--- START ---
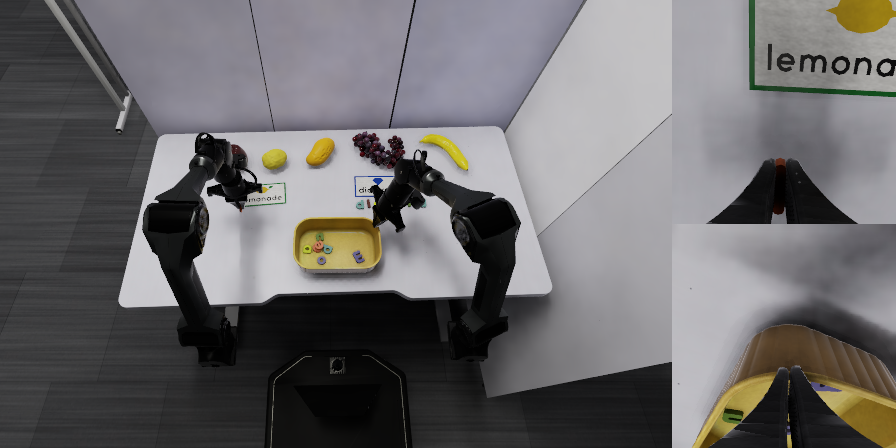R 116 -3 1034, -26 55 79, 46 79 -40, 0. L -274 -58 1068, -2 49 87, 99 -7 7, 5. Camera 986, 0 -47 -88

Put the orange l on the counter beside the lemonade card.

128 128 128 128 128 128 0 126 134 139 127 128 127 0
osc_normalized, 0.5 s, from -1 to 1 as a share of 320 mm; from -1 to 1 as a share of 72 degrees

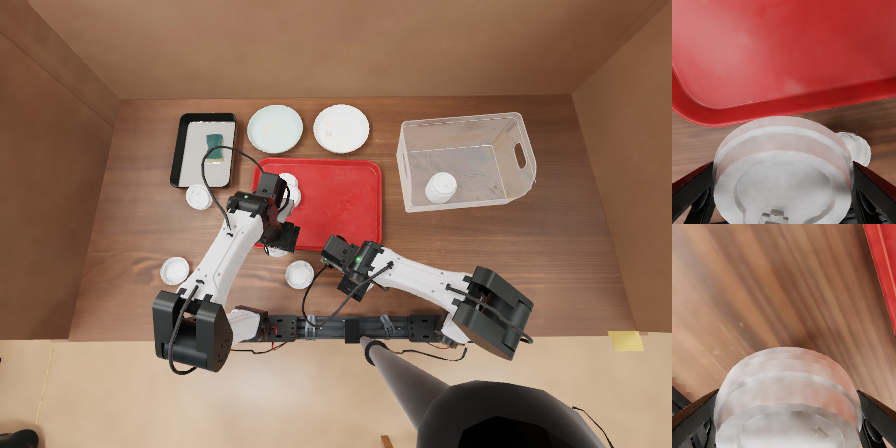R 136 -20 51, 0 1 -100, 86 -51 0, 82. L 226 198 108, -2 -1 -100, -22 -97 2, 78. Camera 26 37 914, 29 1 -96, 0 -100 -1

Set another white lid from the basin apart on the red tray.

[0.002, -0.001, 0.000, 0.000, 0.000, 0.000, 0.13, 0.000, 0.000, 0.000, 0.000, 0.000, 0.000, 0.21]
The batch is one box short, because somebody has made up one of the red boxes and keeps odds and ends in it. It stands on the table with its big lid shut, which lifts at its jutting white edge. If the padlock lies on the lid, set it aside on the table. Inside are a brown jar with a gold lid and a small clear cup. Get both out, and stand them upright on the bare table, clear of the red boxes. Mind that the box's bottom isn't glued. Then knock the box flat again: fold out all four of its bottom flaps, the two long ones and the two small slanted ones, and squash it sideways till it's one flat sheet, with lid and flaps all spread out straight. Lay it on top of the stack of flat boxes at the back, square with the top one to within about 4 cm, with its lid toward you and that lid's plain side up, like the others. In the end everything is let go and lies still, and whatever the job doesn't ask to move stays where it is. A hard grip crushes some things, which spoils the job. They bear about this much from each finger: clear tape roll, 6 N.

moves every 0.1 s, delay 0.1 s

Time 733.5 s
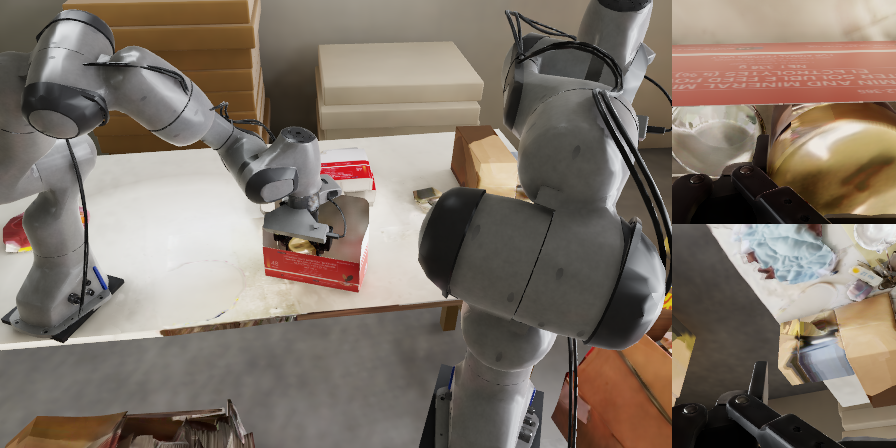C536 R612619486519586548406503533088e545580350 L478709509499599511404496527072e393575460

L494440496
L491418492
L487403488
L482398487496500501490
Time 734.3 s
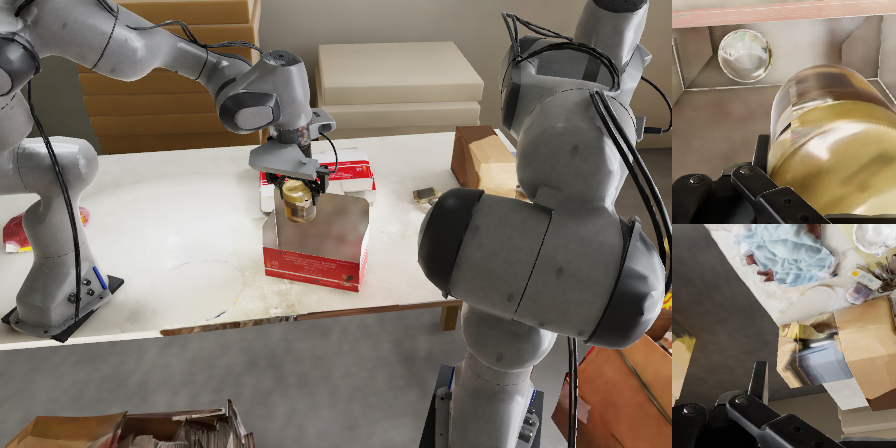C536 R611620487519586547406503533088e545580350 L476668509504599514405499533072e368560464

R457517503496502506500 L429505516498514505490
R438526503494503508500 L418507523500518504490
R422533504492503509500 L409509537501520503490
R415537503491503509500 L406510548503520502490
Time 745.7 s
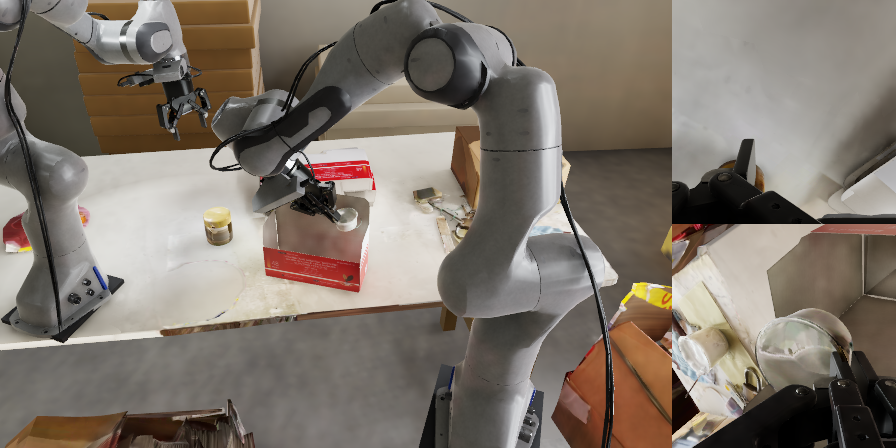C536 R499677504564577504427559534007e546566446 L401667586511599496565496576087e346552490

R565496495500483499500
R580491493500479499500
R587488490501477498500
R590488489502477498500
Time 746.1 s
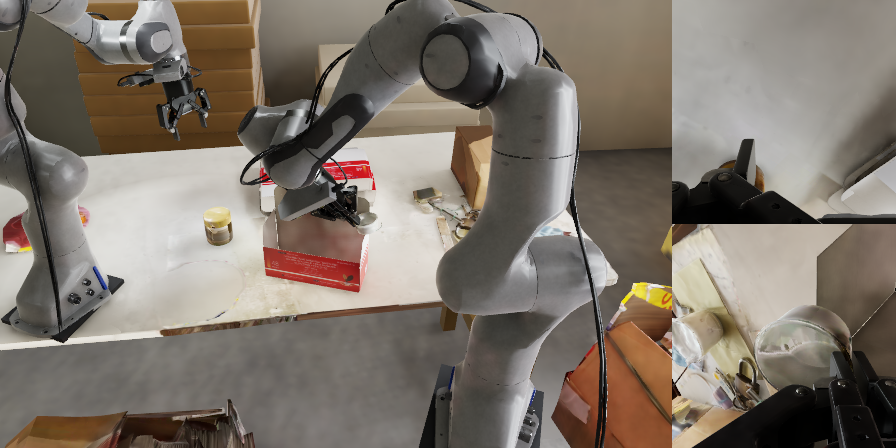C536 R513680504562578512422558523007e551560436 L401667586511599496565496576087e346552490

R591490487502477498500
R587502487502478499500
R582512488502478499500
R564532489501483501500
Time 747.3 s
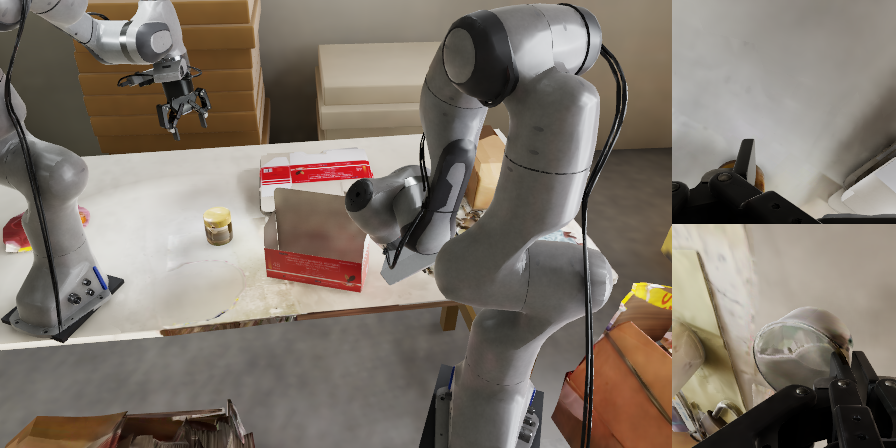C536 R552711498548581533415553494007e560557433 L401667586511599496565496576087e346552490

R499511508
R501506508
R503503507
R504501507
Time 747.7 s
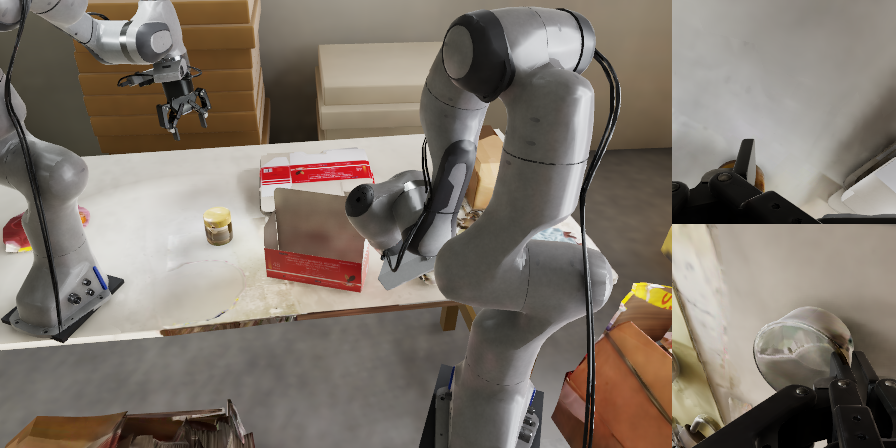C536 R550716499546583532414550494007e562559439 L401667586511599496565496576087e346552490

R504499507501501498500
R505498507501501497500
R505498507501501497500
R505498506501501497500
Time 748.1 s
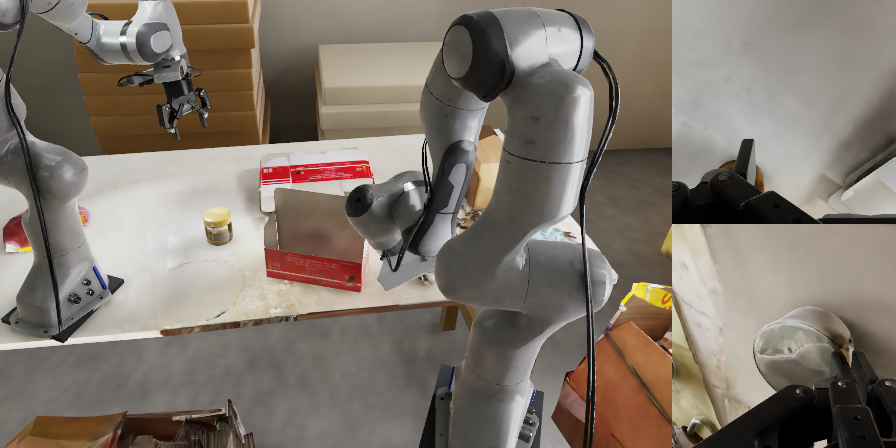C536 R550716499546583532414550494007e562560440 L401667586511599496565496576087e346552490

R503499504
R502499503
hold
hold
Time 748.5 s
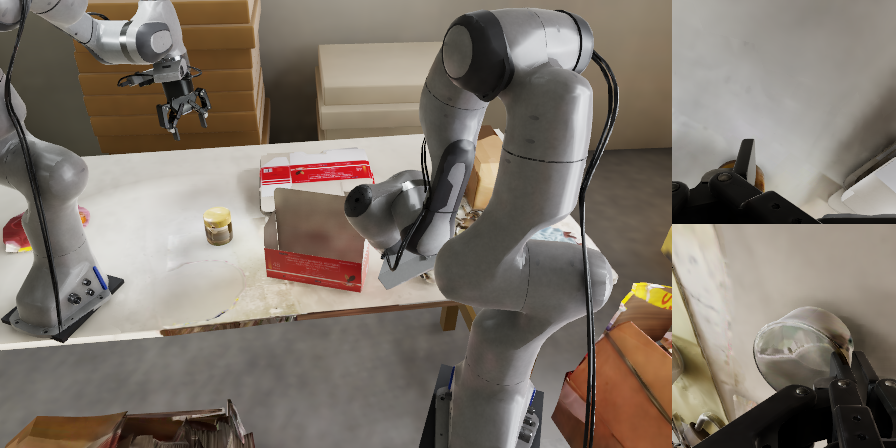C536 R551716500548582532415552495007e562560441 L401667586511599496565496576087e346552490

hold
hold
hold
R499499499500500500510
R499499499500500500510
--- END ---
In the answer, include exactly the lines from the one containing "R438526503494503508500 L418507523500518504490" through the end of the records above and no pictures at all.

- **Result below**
R438526503494503508500 L418507523500518504490
R422533504492503509500 L409509537501520503490
R415537503491503509500 L406510548503520502490
Time 745.7 s
C536 R499677504564577504427559534007e546566446 L401667586511599496565496576087e346552490

R565496495500483499500
R580491493500479499500
R587488490501477498500
R590488489502477498500
Time 746.1 s
C536 R513680504562578512422558523007e551560436 L401667586511599496565496576087e346552490

R591490487502477498500
R587502487502478499500
R582512488502478499500
R564532489501483501500
Time 747.3 s
C536 R552711498548581533415553494007e560557433 L401667586511599496565496576087e346552490

R499511508
R501506508
R503503507
R504501507
Time 747.7 s
C536 R550716499546583532414550494007e562559439 L401667586511599496565496576087e346552490

R504499507501501498500
R505498507501501497500
R505498507501501497500
R505498506501501497500
Time 748.1 s
C536 R550716499546583532414550494007e562560440 L401667586511599496565496576087e346552490

R503499504
R502499503
hold
hold
Time 748.5 s
C536 R551716500548582532415552495007e562560441 L401667586511599496565496576087e346552490

hold
hold
hold
R499499499500500500510
R499499499500500500510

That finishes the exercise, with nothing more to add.